Bilindiği gibi mevlit, 15. asrın başlarında Süleyman Çelebi'nin kaleme aldığı bir şiirdir. Mevlitte bazı dini bilgilerin yanında Hz. Peygamber Efendimizin hayatından bilgiler de aktarılır. Peygamberimizi öven şiirler, Hz. Peygamber hayattayken de yazılmıştır. Ülkemizde nişan, nikâh, sünnet, ölüm, doğum gibi özel durumlarda mevlit okutmak bir gelenek haline gelmiştir. Bu elbette bir dini gereklilik değildir. Bir örf, kültür ve gelenektir.
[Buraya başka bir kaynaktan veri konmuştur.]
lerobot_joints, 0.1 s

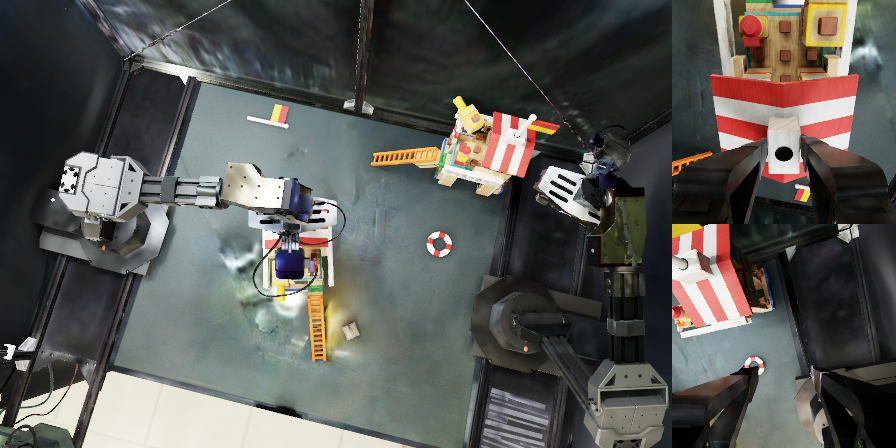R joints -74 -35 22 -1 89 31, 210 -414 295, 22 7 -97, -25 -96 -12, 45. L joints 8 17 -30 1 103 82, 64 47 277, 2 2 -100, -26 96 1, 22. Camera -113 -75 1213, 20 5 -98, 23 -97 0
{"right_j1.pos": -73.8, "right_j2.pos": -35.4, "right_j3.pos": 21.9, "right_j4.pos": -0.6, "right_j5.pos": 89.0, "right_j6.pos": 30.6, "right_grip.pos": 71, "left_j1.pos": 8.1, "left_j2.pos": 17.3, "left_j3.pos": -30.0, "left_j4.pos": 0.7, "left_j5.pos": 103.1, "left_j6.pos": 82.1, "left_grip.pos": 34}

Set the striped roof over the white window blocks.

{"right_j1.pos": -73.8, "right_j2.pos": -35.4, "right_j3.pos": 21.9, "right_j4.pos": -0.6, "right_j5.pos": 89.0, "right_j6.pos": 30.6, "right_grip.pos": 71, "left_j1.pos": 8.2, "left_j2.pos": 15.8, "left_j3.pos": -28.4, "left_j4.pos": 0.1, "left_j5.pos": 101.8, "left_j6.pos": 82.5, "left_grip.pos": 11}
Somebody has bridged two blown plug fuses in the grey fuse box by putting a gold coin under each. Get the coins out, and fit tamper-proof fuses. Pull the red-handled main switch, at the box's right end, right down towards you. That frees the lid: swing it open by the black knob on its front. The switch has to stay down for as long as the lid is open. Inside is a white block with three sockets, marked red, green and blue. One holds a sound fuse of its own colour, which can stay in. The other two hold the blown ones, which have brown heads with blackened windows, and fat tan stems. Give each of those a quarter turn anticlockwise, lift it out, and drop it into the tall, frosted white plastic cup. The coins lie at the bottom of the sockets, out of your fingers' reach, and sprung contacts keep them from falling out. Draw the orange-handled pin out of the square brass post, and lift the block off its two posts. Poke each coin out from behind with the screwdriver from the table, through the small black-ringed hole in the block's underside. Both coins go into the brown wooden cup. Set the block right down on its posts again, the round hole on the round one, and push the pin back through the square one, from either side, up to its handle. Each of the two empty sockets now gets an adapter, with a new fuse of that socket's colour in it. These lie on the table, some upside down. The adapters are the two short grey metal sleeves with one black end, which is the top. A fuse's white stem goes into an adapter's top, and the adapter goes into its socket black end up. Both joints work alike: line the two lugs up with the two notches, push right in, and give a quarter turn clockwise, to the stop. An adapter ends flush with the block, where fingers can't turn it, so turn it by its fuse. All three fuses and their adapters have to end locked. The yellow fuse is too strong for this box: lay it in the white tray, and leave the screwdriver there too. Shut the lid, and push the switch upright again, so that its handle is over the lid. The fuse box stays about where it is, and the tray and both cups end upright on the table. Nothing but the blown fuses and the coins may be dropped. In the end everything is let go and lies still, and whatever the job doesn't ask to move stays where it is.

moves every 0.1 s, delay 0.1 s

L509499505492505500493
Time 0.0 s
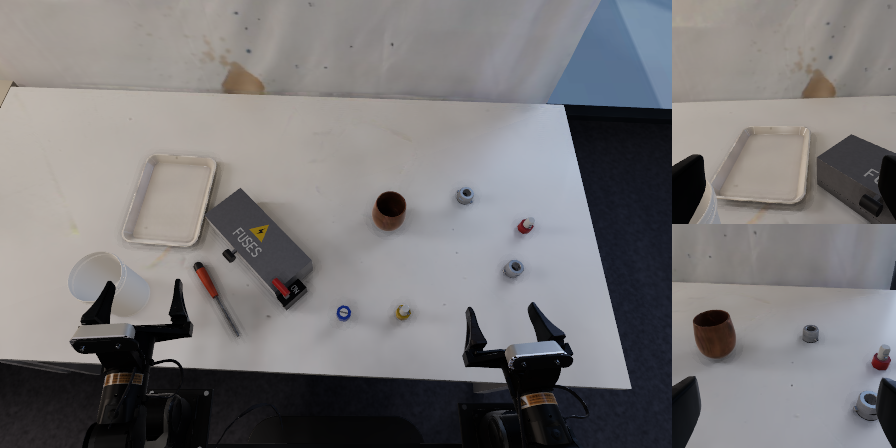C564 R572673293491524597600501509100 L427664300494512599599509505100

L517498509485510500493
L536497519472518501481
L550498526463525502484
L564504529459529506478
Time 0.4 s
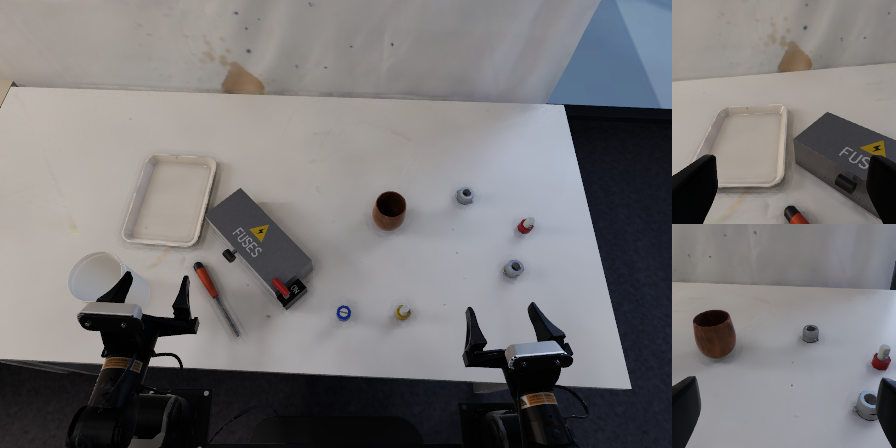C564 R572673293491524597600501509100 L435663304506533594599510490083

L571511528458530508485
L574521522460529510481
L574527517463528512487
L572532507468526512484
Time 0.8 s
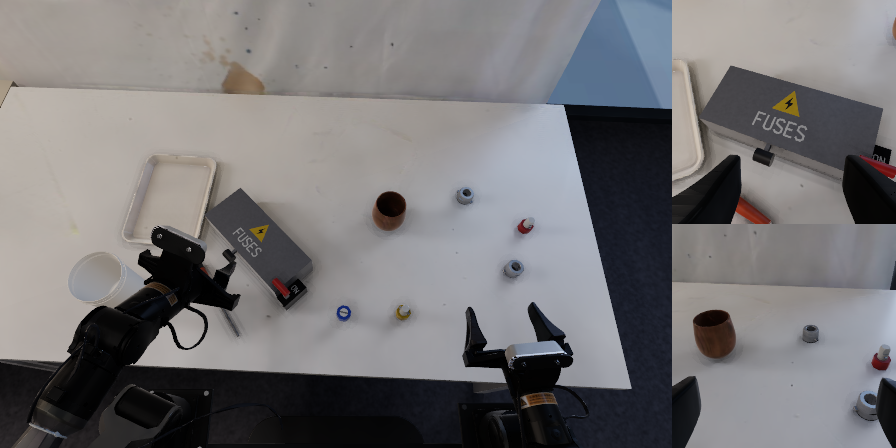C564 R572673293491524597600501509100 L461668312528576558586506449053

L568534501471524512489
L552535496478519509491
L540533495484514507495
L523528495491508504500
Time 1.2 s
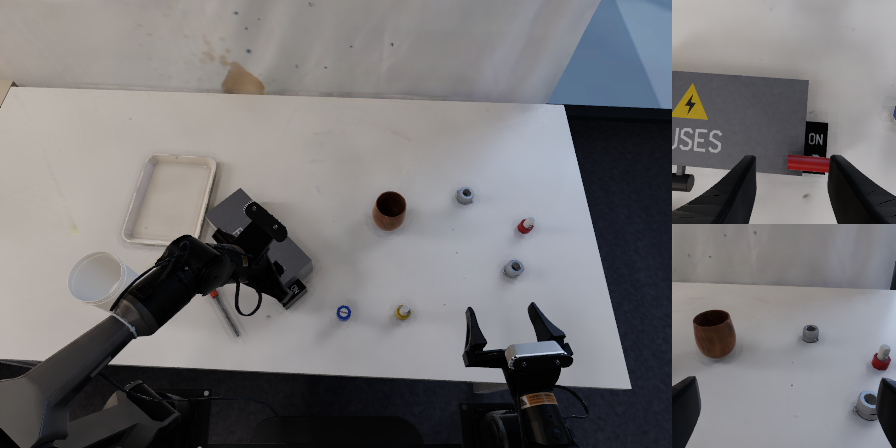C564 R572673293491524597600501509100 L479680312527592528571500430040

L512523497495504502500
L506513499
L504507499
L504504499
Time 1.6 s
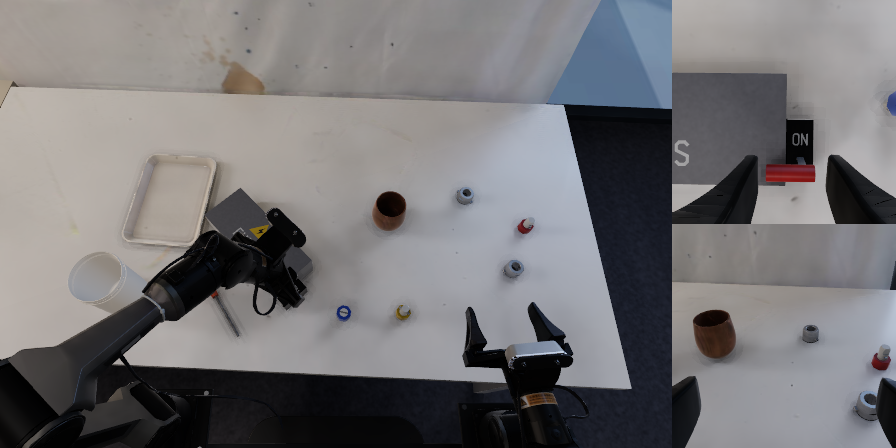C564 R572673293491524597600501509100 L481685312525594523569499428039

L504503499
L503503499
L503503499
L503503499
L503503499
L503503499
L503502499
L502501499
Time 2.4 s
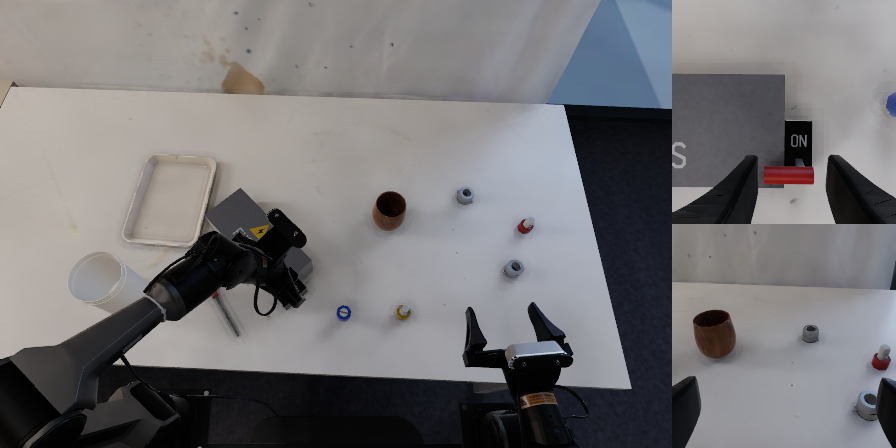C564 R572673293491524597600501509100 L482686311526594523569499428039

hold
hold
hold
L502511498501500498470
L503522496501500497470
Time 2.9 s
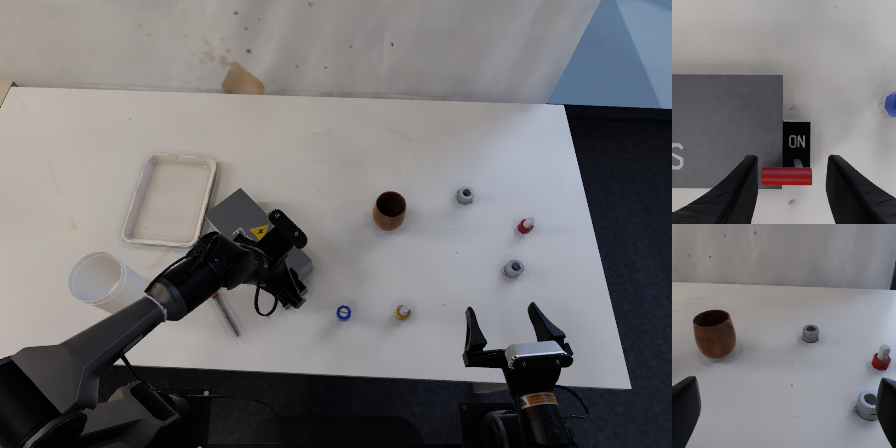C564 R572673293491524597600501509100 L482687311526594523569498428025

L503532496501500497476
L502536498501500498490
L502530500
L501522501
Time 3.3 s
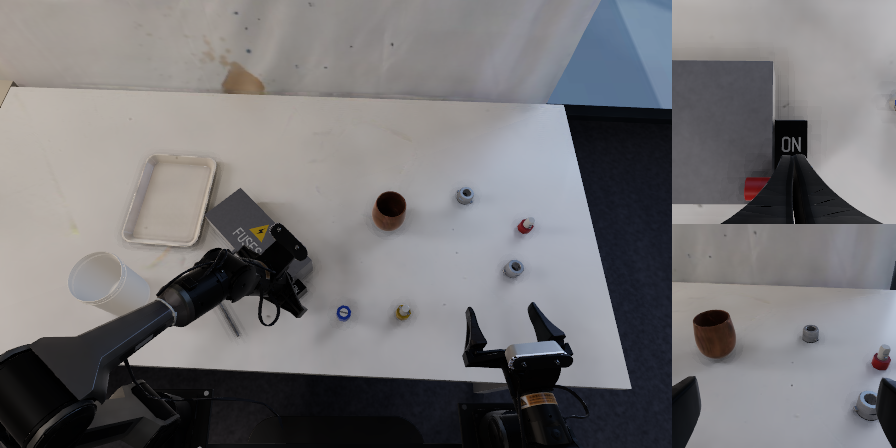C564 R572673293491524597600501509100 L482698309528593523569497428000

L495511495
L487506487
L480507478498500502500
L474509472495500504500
Ancak yukarıda belirttiğimiz vesilelerde veya hiçbir vesile yokken de mevlit okutmakta dini bir sakınca bulunmamaktadır. Neticede bu mevlit esnasında dualar, zikirler, Kur'an-ı Kerim tilaveti, helalleşme, fakirlere yemek ikramı yapılıyor; küs olan insanlar bir araya geliyor ve en azından bir saatlik bir süre manevi duygular yoğun olarak yaşanıyor. Ancak mevlit okutmayan bir kişiyi de sanki haram bir iş yapmış gibi değerlendirmemek gerekir.
Önemli bir görevde
bulunan kişi hediye alabilir mi?
Normal şartlarda birbirini tanıyan dostların hediyeleşmeleri sünnettir. Peygamberimiz (SAV) hediyeleşmeyi tavsiye etmişti. (Muvatta). Ancak önemli -idari- bir görevde olan kişilerin, kendisine işi düşen, düşecek olan kişilerden hediye almaması gerekir. Hz. Peygamber (SAV) zekât toplamak için gönderdiği bir kişinin, "Şunlar zekât malları, şunlar ise bana verilen hediyelerdir" dediğini duyunca hiddetlenmiş ve şöyle buyurmuştur: "Benim gönderdiğim bir görevli geliyor ve 'Şu mallar zekât, şunlar ise bana verilen hediyelerdir' diyor. Bu kişi acaba babasının evinde otursaydı kendisine bu hediyeler gelir miydi? Allah'a yemin ederim ki, sizden biriniz o zekât malından bir şey alırsa kıyamet günü o malı boynunda taşıyarak gelecektir" (Müslim). O halde bu konuda dikkatli olmamız ve görevimiz nedeniyle bize işi düşecek olan kişilerden hediye kabul etmememiz gerekir.